Конечно, и от толстовства в нем (если оно когда-нибудь было) ничего не осталось. Вообще я думаю, что толстовство как духовная сила может существовать только как сила противоборствующая — как отрицание церкви, как образец религии бесцерковной. Оно живет и дышит только в споре (и только в ссоре). С кем же ссориться толстовцу и с кем спорить в кальвинистской Женеве?
…Тут я должен остановиться и сказать о том, о чем давно уже откладывал разговор.
Не один раз упоминал я в этих заметках о католических храмах, о том, как я молился там, о трепете, который охватывает меня, когда я вхожу даже в пустой костел, и ни разу не сказал о храме протестантском…
Да, и там я испытываю душевное волнение, и там чувствую присутствие благодати, но сказать вслед за Тютчевым, что «лютеран люблю богослуженье», я не могу. Возможно, я сравнительно редко бывал на лютеранской службе — никогда не стоял (не сидел) ее до конца и потому не могу достойно оценить «обряд их строгий, важный и простой»… Но ведь и в костел я много раз заходил — и до, и после мессы, и совсем ненадолго во время мессы…
Пытаюсь понять, в чем дело.
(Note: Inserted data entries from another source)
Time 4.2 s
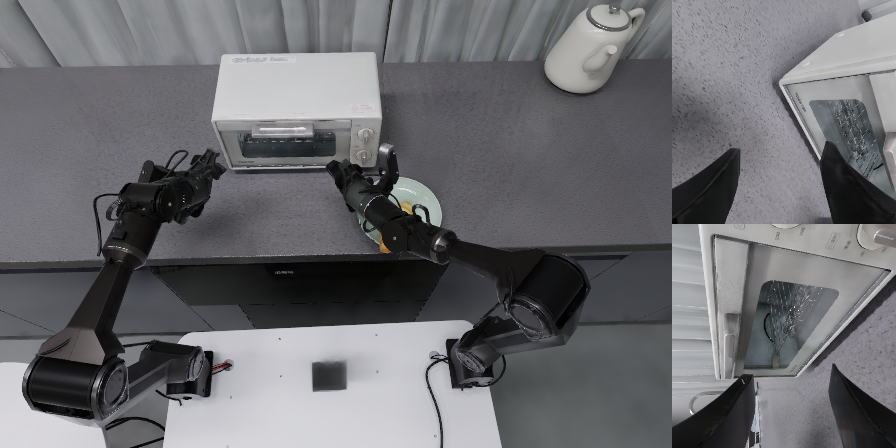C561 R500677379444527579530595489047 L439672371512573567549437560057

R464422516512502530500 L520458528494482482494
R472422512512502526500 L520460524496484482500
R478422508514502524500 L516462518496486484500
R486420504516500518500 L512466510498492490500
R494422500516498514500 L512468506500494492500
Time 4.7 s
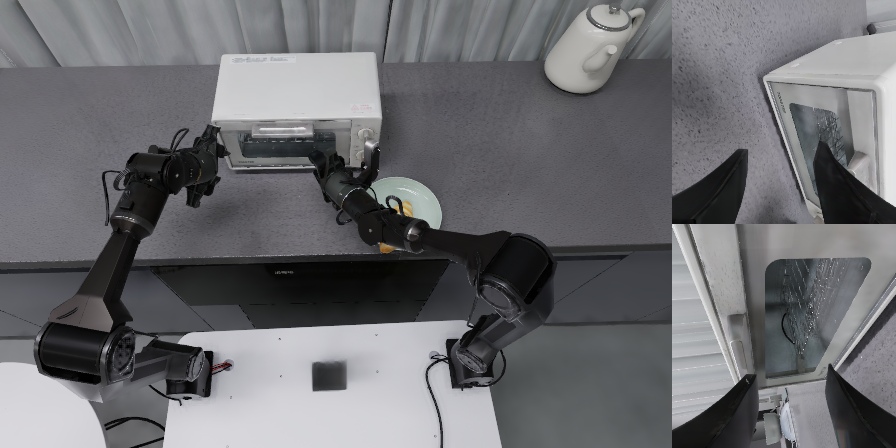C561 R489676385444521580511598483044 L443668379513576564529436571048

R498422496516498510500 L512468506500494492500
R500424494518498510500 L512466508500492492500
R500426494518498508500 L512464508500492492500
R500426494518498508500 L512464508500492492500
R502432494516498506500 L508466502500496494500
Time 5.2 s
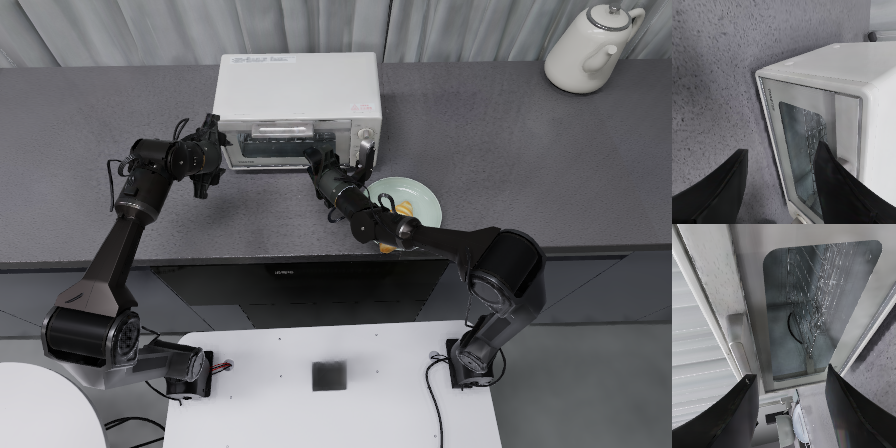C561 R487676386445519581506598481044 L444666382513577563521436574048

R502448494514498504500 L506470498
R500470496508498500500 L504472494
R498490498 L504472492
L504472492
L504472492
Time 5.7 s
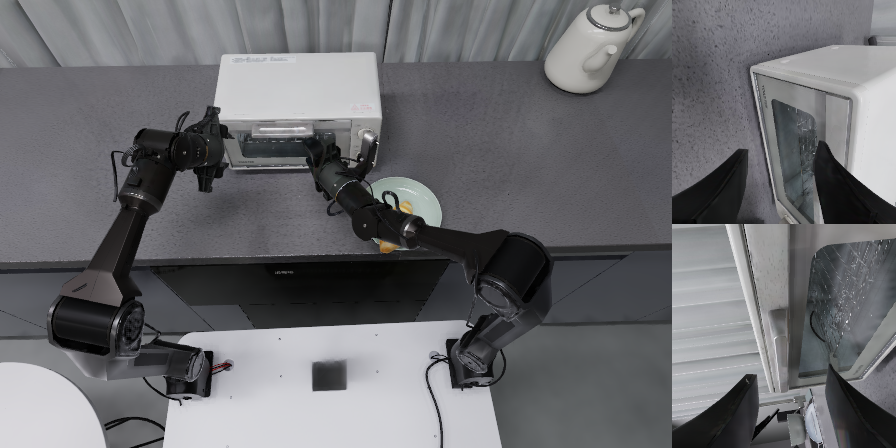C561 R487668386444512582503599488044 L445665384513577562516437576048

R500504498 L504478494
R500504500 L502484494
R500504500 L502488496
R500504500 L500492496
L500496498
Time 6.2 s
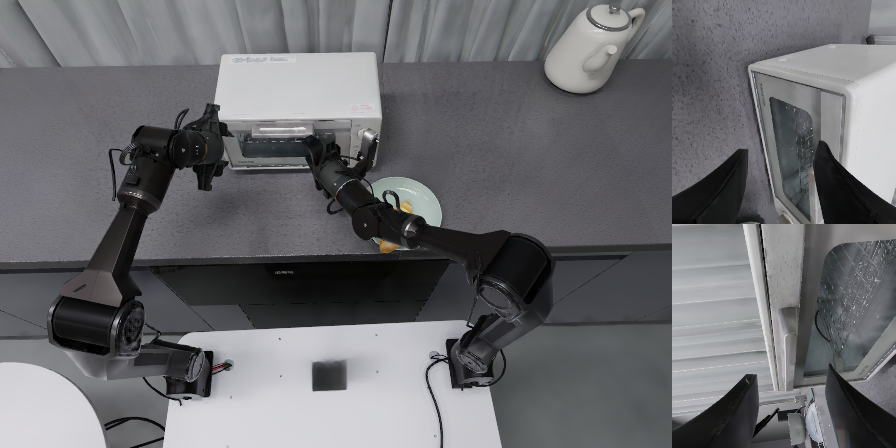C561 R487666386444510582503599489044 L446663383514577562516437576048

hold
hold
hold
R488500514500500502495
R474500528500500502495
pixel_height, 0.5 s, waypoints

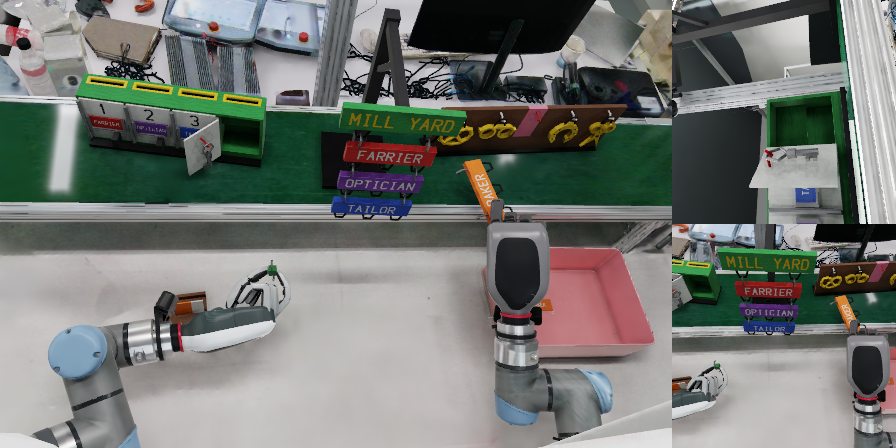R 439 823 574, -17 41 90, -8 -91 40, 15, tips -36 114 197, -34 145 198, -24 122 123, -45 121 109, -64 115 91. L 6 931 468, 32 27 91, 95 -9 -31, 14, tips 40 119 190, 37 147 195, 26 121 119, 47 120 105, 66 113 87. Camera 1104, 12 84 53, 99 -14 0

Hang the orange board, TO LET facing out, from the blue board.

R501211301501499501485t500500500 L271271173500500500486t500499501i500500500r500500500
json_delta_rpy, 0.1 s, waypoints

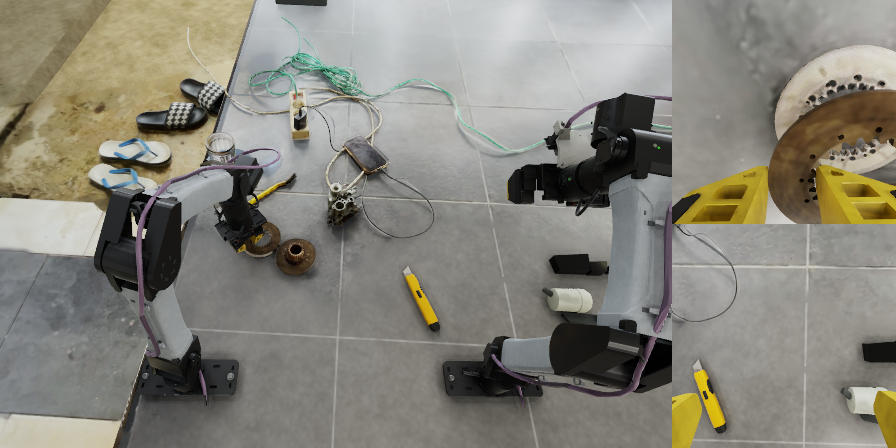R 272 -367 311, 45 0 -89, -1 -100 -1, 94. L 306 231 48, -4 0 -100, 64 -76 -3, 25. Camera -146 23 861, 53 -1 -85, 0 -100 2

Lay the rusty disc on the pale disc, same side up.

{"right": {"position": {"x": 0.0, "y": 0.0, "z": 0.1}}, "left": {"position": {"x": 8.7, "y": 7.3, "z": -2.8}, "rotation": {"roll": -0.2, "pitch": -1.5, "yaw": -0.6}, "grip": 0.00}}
Когда мне случается попасть в город, где имеются и кирхи и костелы, — например, в Берлин, где лютеранских кирх значительно больше, чем костелов, — я в первую очередь все-таки ищу храм католический.
Не в том же дело, что «голые стены», что «дом их пуст и гол стоит»… Чего-то нет в этих стенах, чего-то мало. Боюсь, что не точно, не к месту употребил Ф. И. Тютчев слово «люблю»… Понимает, признает, уважает, даже принимает, но если «люблю», то как можно было сказать, что «в последний раз вы молитесь теперь»!..
Все хочу найти ответ, объяснение.
Может быть, поможет все-таки тот же Тютчев? Что имел он в виду, говоря о «строгости» обряда? Отсутствие экстаза, расписанность, чинность не только богослужения, но и самой молитвы?
Повторяю: мне сравнительно редко приходилось бывать в кирхах. Первый раз было это, если не ошибаюсь, в Петергофе. Привела нас, маленьких, в тамошнюю кирху наша бонна, прибалтийская немка Эрна Федоровна. Ничто не запомнилось. Да и что может запомниться в «пустом и голом доме», где нет ничего, кроме «пустых и голых стен»?
И другие наши бонны были протестантками. Молились они, на наш детский взгляд, странно: после обеда клали на стол руки — ладошка на ладошку, несколько секунд молчали и поднимались… Что-то вроде легкой гимнастики. Никаких внешних проявлений общения с Богом, никаких слов, ни малейшего выражения экстаза. Наша мама, да и сам я часами простаивали в церквах, молились и дома, опускались на колени, шептали или вслух произносили — как изученные, так и свои, из сердца идущие слова молитвы… А тут всё внутри.
Некоторый подъем, экстаз проявляется в хоровом пении, когда, поднявшись над своими длинными партами, поют все молящиеся, вся кирха. Или на кладбище, когда совершают похоронные обряды. Я сказал: некоторый экстаз. Да, очень все-таки сдержанный.
Но душа рвется — к Богу, ищет своих путей к Нему…
В той же чинной европейской Женеве, где проживает в хмельной тоске Н. П. Бирюков, где милая пожилая дама по имени Ксения Александровна торгует свечками в храме Воздвиженья креста Господня, в том городе мне запомнился еще один человек, молоденькая девушка, почти девочка.
Есть там в центре города, в парке — памятник Жану Кальвину. Гранитный барельеф, если память не изменяет… Так вот, когда мы там были, обозревали эту женевскую достопамятность, напротив памятника, лицом к нему прямо на зеленом газоне сидела, сложив по-турецки ноги, девушка лет шестнадцати-семнадцати, в синих джинсах. На коленях у нее лежала большая раскрытая книга — Библия, и девушка читала ее. Наши спутники вели себя не весьма пристойно, столпились около этой девушки, заглядывали в книгу, — она ни разу не подняла на них глаз. Перевернула страницу и читала дальше. И когда минут двадцать спустя мы возвращались тем же путем к выходу, девушка сидела в той же позе, углубясь в книгу.